30.12.2013

The state of grace: Sergio Larraín


thisischile.cl describes the life and work of the great Chilean Sergio Larrain

From the start, his photographs were received more than well. He appeared in the Latin American art collection at the MoMA and won a scholarship from the British Council in 1958, which enabled him to shoot a feature on London. The feature impressed Henri Cartier Bresson, who held the keys to the Mount Olympus of photography: Magnum Photos. But to enter this select club, he had to pass one test. The Frenchman gave the Chilean an almost impossible mission: to photograph Giuseppe Russo, an Italian Mafioso wanted by police and accused of several murders. Larraín kept his cool and began an investigation in Rome which would take him as far as Sicily, taking photo after photo of everything he saw, until he finally found Russo in Caltanissetta. He spent fifteen days with the bodyguards, outside the circle of trust, without picking up a camera. The photographer passed himself off as a simple art aficionado and made himself so invisible that none of the entourage batted an eyelid when he finally snapped a picture of the mafia boss with a 35 mm Leica. The pictures were published in Life, Paris Match and all the top tier magazines. Larraín was accepted into Magnum in 1962, three years later.

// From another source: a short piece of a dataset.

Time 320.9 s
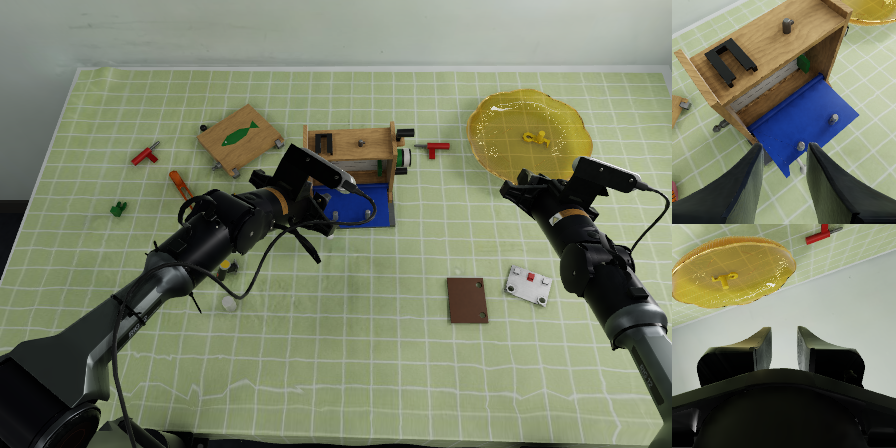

The Aperture book reproduces a couple of letters that Larrain wrote to Cartier-Bresson. According to LBM the following letter was written in 1960

I try to do only work that I really care for. It is the only way for keeping me alive photographically, and I take as much time as I [need]. I keep myself in a slow peace, with much time for myself and doing other things, and see how photography develops…if it continues to develop… I do what I want the way I want, I feel that the rushing of journalism – being ready to jump on any story, all the time – destroy my love and concentration for work.

LBM complains that the Aperture book does not reproduce any of Larrain’s letters to Cartier-Bresson. Nevertheless it does include a 1987 letter Larrain wrote to the book’s editor, Agnès Sire, the current director of Foundation Henri Cartier-Bresson, being a prolific letter writer according to an obituary in The Guardian who had given up photography in the 1970ies

Good photography, or any other manifestation in man, comes from a state of grace. Grace comes when you are delivered from conventions, obligations, convenience, competition, and you are free, like a child in his first discovery of reality. You walk around in surprise, seeing reality as if [it is] for the first time.